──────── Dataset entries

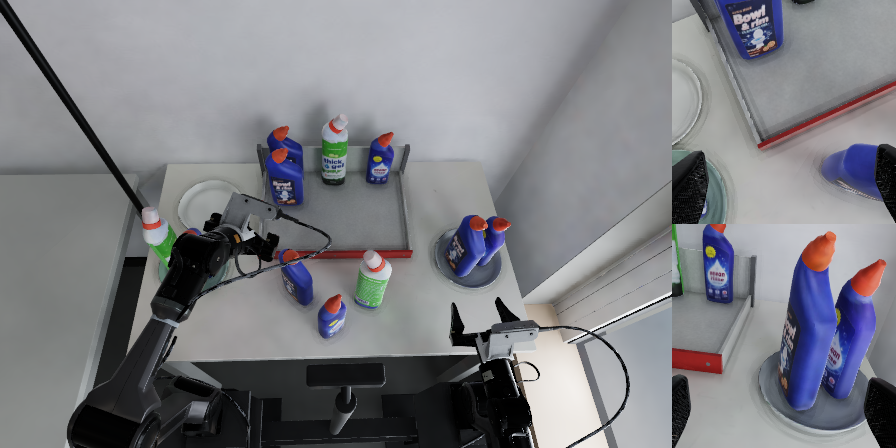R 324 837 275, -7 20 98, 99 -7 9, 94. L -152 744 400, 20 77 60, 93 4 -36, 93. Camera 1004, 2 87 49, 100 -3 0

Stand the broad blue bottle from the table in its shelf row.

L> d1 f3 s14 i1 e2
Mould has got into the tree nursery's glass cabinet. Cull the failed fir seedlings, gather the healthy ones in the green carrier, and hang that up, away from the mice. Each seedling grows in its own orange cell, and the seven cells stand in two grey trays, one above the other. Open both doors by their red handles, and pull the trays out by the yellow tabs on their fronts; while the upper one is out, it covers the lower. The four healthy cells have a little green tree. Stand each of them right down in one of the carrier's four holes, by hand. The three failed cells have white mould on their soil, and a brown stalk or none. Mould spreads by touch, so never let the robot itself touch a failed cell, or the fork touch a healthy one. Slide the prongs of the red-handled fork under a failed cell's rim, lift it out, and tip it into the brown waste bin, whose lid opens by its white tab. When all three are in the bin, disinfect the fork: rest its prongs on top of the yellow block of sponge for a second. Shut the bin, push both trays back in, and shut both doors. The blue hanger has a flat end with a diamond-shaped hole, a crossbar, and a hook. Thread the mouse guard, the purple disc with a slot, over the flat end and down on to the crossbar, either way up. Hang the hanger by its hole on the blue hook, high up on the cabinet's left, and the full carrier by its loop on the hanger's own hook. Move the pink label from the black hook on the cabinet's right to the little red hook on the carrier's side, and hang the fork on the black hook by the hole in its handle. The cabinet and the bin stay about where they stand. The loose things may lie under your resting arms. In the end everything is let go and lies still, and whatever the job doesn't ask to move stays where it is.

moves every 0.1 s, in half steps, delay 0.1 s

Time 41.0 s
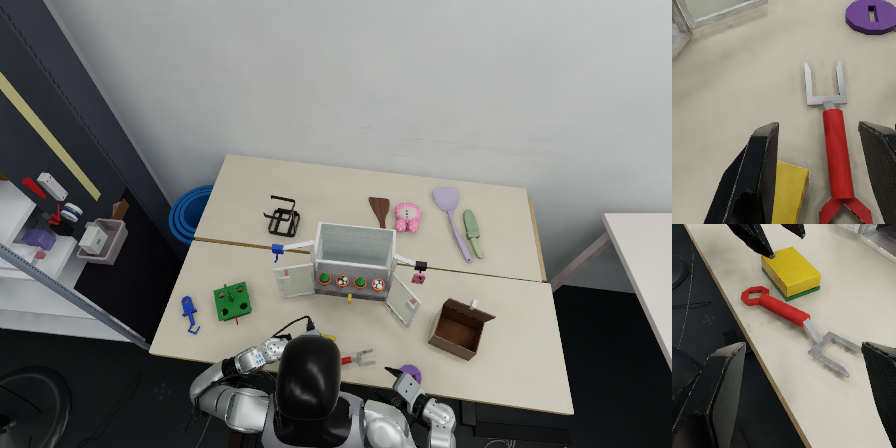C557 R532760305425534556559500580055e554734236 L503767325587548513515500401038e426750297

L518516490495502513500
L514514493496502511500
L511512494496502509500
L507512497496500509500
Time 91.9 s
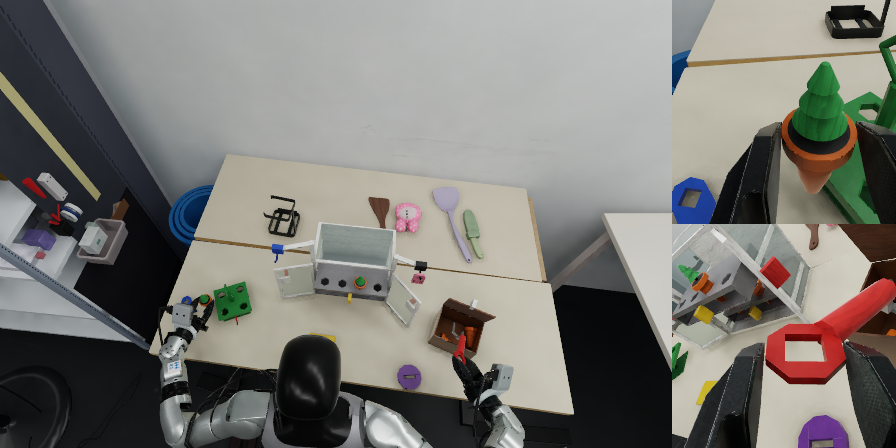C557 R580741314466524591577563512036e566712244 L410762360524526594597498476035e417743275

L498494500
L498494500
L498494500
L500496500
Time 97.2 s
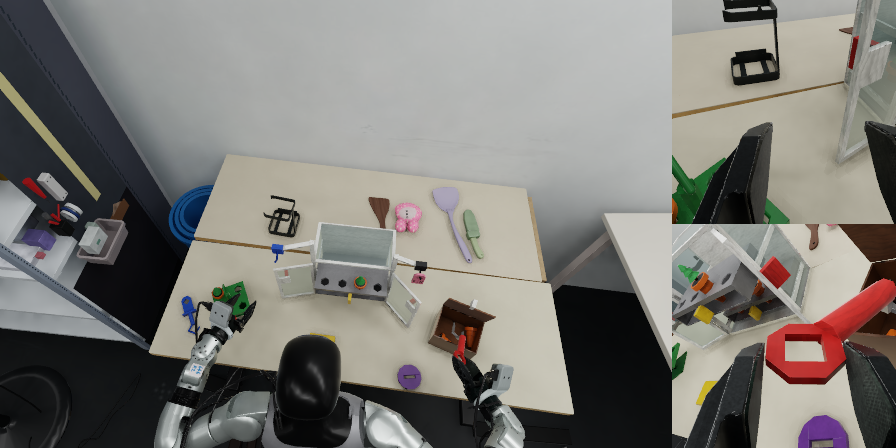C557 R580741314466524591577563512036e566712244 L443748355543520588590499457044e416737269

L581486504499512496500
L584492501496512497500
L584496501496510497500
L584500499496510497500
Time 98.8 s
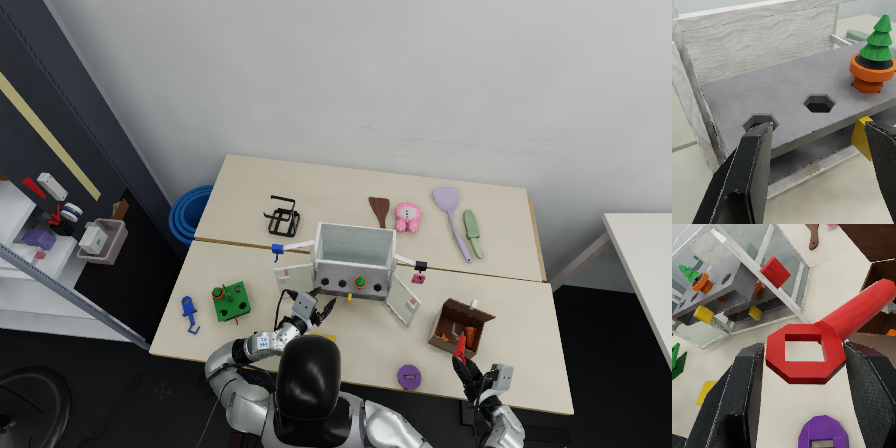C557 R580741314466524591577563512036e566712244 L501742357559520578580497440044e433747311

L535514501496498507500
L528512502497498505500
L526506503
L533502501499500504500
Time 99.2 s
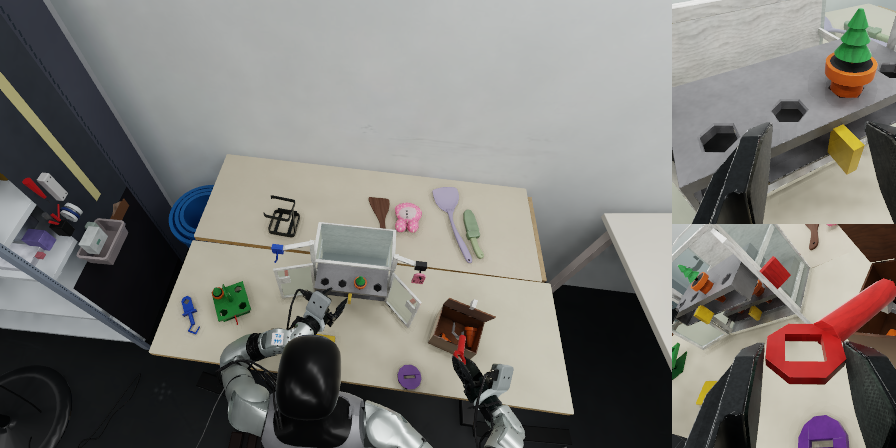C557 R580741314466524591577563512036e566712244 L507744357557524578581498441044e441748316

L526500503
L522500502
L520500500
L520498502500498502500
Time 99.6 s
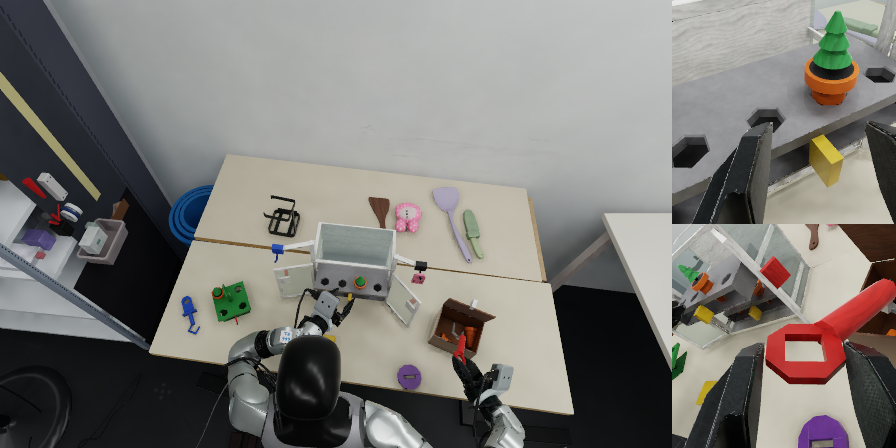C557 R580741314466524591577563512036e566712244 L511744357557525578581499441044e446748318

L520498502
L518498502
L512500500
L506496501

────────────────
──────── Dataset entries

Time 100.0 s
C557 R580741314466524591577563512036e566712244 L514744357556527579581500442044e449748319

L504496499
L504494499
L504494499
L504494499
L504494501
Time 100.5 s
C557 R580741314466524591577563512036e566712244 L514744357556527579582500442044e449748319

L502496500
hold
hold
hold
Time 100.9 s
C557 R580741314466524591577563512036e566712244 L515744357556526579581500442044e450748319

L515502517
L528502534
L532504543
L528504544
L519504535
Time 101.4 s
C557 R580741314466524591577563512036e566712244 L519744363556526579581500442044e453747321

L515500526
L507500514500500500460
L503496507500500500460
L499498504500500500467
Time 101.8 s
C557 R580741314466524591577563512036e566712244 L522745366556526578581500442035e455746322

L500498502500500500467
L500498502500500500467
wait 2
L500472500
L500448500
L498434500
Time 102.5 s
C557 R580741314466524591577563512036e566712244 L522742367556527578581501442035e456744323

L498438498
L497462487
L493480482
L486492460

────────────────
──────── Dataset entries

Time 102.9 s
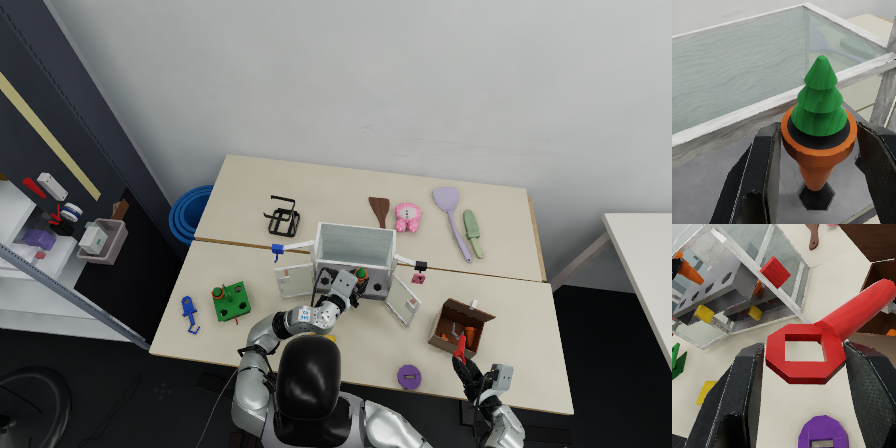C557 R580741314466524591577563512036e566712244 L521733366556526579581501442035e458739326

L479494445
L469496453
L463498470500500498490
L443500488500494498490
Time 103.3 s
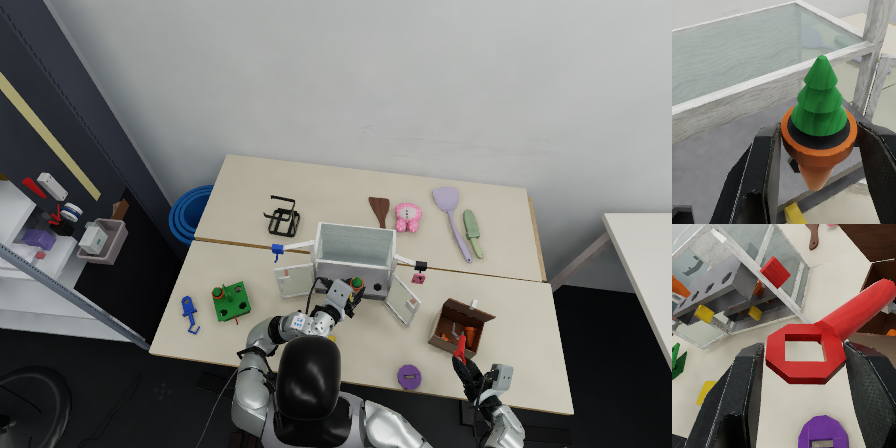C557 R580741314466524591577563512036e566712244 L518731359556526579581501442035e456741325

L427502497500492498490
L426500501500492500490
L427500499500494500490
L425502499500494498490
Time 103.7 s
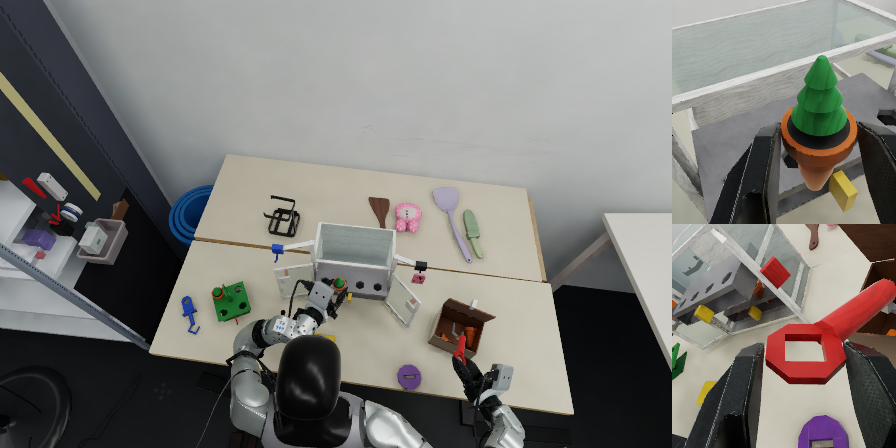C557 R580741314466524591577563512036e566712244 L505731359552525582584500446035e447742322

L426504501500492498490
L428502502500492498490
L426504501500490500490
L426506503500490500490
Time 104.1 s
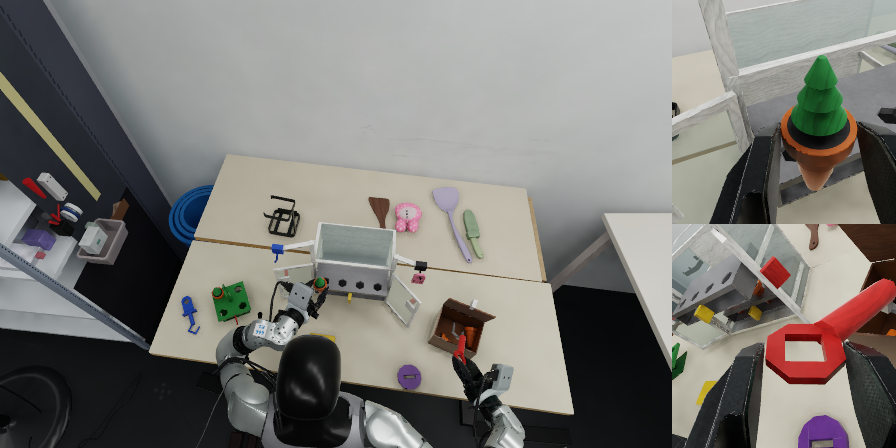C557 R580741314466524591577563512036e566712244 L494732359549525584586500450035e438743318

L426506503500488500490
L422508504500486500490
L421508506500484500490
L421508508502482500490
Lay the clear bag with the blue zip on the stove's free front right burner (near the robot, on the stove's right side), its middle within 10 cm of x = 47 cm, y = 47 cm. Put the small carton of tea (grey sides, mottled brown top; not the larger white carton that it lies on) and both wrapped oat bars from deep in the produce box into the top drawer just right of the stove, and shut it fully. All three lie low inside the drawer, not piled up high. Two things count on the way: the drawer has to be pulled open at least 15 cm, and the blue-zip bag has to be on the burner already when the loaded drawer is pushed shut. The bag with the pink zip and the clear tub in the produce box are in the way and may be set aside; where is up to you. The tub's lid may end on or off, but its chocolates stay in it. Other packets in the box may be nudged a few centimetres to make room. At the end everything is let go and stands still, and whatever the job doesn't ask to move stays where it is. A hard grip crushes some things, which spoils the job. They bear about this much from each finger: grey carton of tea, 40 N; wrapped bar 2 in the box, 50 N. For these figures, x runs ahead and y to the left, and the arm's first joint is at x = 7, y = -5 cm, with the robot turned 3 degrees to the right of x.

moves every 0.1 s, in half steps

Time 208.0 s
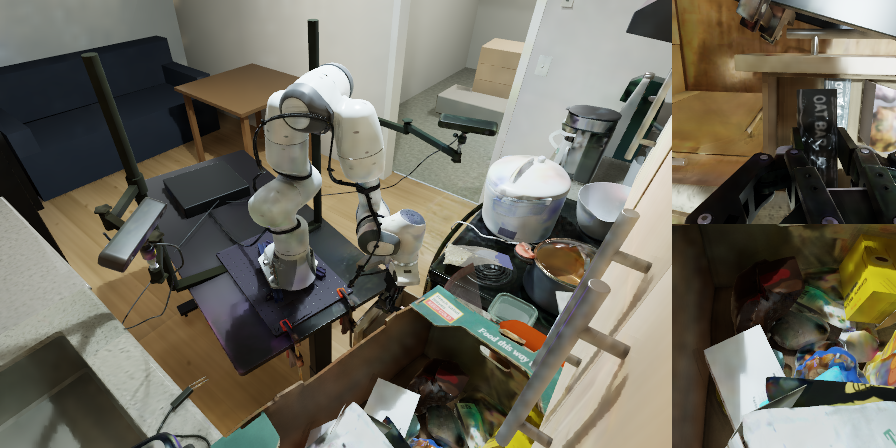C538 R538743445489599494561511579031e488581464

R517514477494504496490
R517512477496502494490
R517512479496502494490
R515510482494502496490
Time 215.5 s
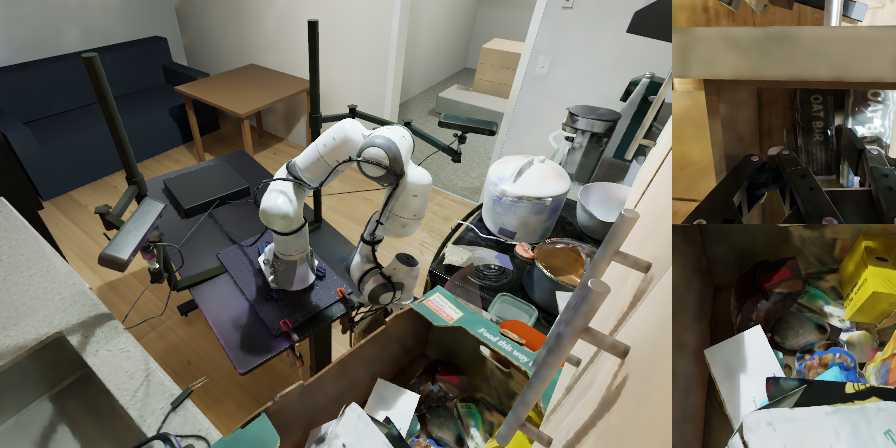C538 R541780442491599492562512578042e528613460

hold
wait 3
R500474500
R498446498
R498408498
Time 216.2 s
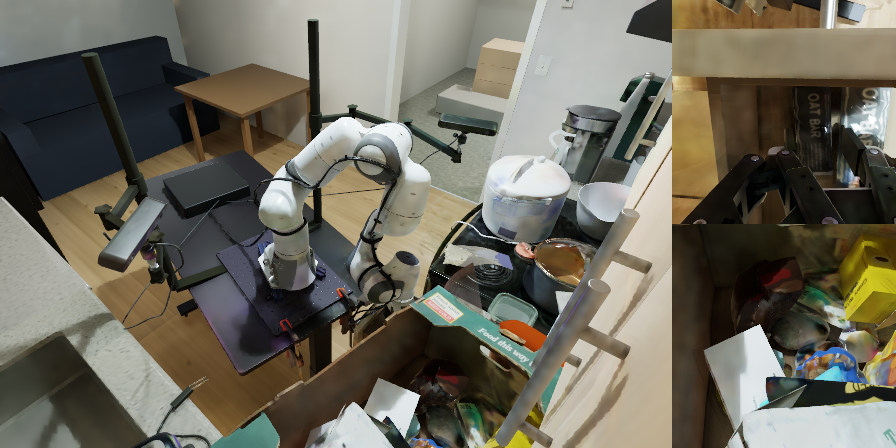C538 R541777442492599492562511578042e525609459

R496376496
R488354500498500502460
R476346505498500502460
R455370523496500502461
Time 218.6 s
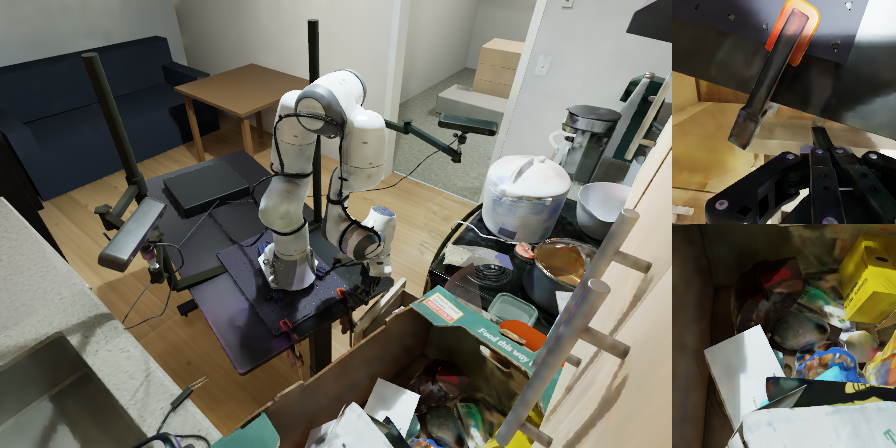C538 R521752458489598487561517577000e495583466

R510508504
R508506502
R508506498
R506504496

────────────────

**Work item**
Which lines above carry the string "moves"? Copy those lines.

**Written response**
moves every 0.1 s, in half steps, delay 0.1 s
moves every 0.1 s, in half steps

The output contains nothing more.